There are over 700 Freedom to Speak Up Guardians in NHS Trusts in England supporting healthcare workers to speak up about anything which impacts on their ability to do their job.  The number of cases brought to the Freedom to Speak Up Guardians last year represents a 26% increase on the previous year (16,199 cases).

Throughout the pandemic, workers have spoken up to Freedom to Speak Up Guardians about safety issues including staffing levels, PPE, social distancing, support for workers isolating, shielding or suffering from long Covid, and increased stress and exhaustion.

Patient safety of quality of care represented (18%) of cases  – down five percentage points from 2019/20. The proportion of cases (30.1%) involving elements of bullying and harassment was also lower, (35% in 2019/20). These decreases are a continuation of a trend identified last year.

The Annual Data findings from the National Guardian Office also found a rise in detrimental treatment of workers for speaking up. Over the course of the year the percentage of cases involving detriment increased from 2.7% in Q1 (April to June 2020) to 3.5% in Q4 (January to March 2021).

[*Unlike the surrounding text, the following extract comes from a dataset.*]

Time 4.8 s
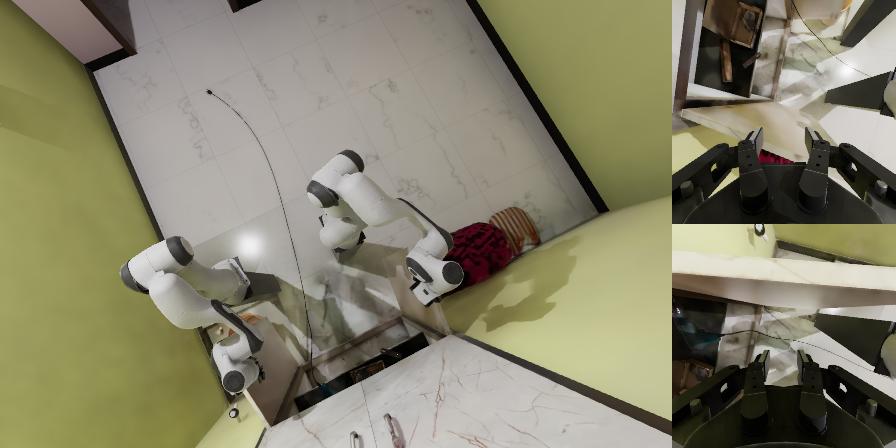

The data showed 11.7% of cases raised anonymously – which with an increase in case numbers represents an increase overall. The National Guardian Office says ‘this remains a concern, as workers speaking up anonymously may be an indicator of fear and mistrust in the system’ and we at Protect agree.

Dr Henrietta Hughes OBE, National Guardian for the NHS, said, “In this time of crisis, Freedom to Speak Up Guardians made sure that workers knew they were still listening and still there to support them. Over 84% of workers who gave feedback said that they would speak up again. 

“Yet, just as we see improvements, the pandemic has also highlighted how much more needs to be done. When leaders listen and act, great improvements can be made. Conversely, when leaders are defensive or victimise workers who speak up, it has a chilling effect on the whole system, putting patients and workers at risk of harm.”